I came across the following theorem in some online lecture notes. Let $(\Omega, \mathcal{G}, P)$ be a probability space
Thereom: If $(X_t)_{t\geq0}$ is a supermartingale with right-continuous paths (a.s.) w.r.t. a filtration $(\mathcal{G}_t)$, then it is also a supermartingale w.r.t. the filtration $(\mathcal{G}_{t+}) = \cap_{s > t}\mathcal{G_s}$.
The proof given goes like this:
Proof: For any $u$ between $s$ and $t$ \begin{equation} \mathbb{E}[X_t \rvert \mathcal{G}_u] \leq X_u \; \; \text{a.s.}, \end{equation} since $(X_t)$ is a supermartingale. So for any $A \in \mathcal{G_{s+} \subset \mathcal{G_u}}$, \begin{equation} \mathbb{E}[1_A X_t] \leq \mathbb{E}[1_A X_u]. \end{equation} Letting $u \searrow s$, $X_u \rightarrow X_s$ (by r-c) and \begin{equation} \mathbb{E}[1_A X_t] \leq \mathbb{E}[1_A X_s], \tag{a} \end{equation} for any $A \in \mathcal{G}_{s+}$.
My question: How are the limit and expectation interchanged in (a)?

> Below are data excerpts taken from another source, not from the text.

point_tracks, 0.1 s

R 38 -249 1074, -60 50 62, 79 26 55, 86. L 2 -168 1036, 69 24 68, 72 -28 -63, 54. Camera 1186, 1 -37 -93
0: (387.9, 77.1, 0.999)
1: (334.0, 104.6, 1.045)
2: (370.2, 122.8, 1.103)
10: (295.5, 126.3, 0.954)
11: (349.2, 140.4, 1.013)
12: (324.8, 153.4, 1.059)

Clearly Monotone convergence does not apply, so it must be Dominated convergence? But I can't see why. Thanks in advance.

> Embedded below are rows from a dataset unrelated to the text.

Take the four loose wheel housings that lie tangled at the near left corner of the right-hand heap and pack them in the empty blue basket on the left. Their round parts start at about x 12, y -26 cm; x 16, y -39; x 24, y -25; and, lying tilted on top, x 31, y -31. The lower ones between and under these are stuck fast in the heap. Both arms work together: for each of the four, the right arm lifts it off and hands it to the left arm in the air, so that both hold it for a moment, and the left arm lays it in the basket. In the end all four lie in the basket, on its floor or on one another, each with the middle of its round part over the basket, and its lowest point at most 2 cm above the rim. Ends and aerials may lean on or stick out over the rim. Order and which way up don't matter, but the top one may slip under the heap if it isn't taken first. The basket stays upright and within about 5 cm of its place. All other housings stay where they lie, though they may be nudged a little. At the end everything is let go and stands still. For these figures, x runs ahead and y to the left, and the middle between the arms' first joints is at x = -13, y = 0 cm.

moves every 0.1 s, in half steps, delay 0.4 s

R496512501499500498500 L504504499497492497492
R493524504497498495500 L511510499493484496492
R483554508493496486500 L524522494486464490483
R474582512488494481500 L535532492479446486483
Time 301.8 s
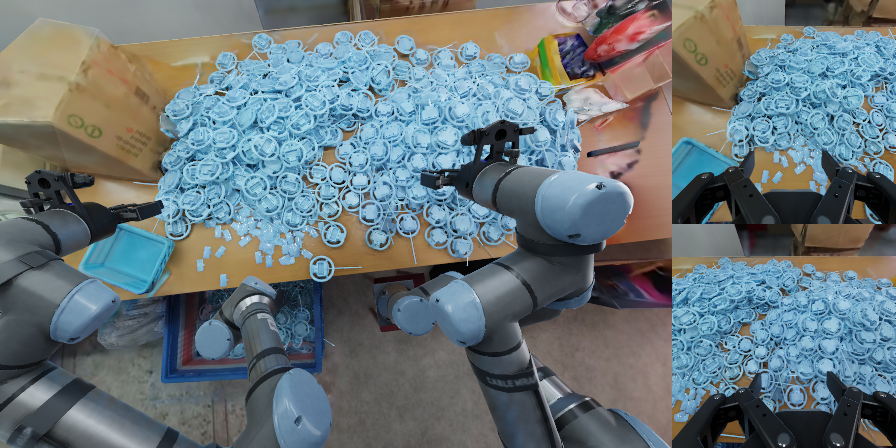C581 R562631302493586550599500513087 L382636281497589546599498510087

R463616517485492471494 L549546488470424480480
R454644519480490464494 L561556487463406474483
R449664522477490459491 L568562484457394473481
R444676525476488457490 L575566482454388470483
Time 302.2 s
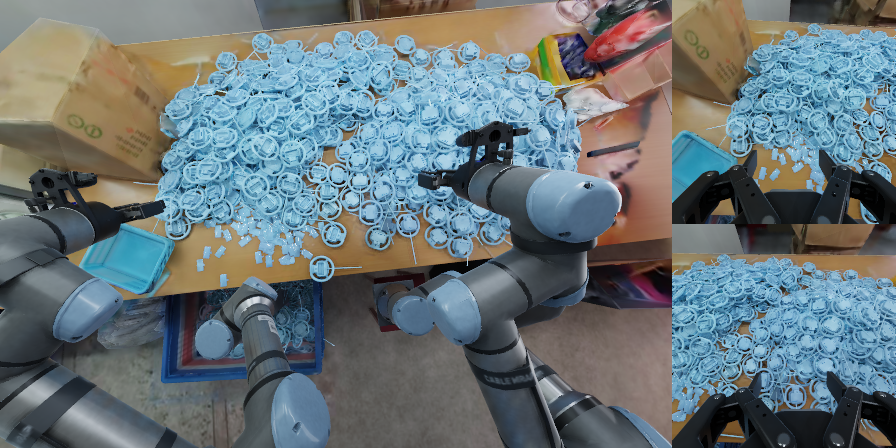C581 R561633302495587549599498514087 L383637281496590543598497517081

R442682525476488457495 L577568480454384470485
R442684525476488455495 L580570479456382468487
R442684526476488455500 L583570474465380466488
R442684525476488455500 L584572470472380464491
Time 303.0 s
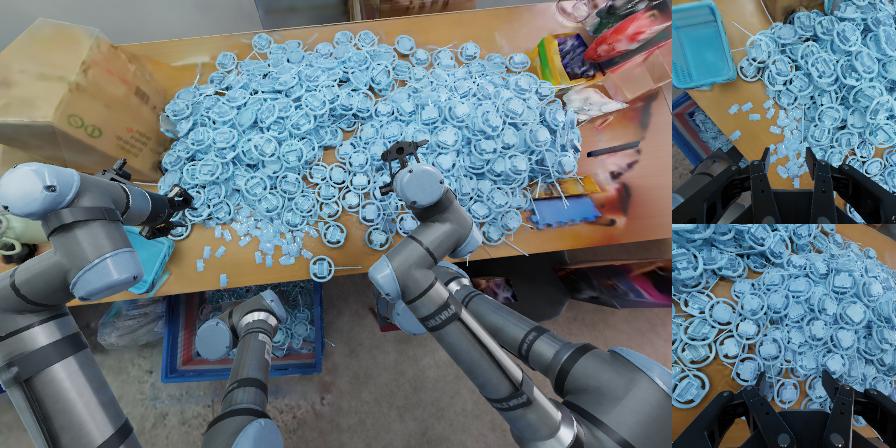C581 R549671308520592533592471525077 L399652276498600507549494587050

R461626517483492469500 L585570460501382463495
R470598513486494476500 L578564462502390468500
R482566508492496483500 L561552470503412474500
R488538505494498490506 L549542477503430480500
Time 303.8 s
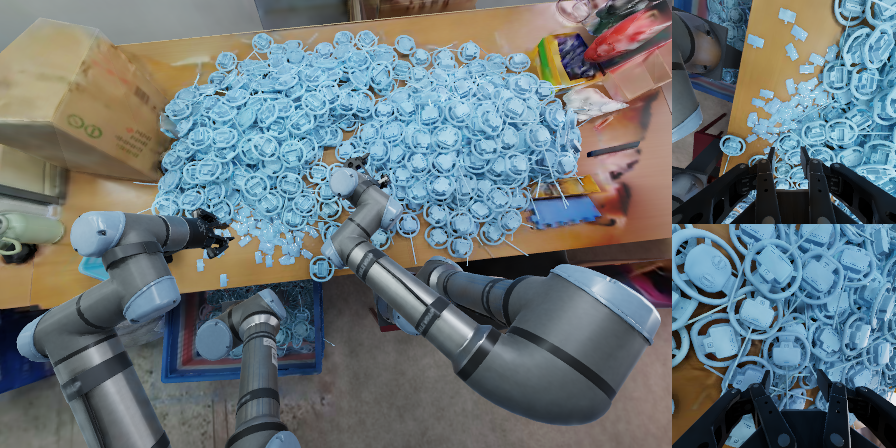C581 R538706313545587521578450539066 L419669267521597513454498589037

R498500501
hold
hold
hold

Let $(u_n)$ be a decreasing sequence in $(s,t)$ with limit $s$. Then $$ \Bbb E[X_t\mid\mathcal G_{u_n}]\le X_{u_n}, $$ for each $n$. As $n\to\infty$ the right side converges to $X_s$ by right continuity. The left converges (a.s. and in $L^1$) to $\Bbb E[X_t\mid\mathcal G_{s+}]$ by the backward-martingale convergence theorem.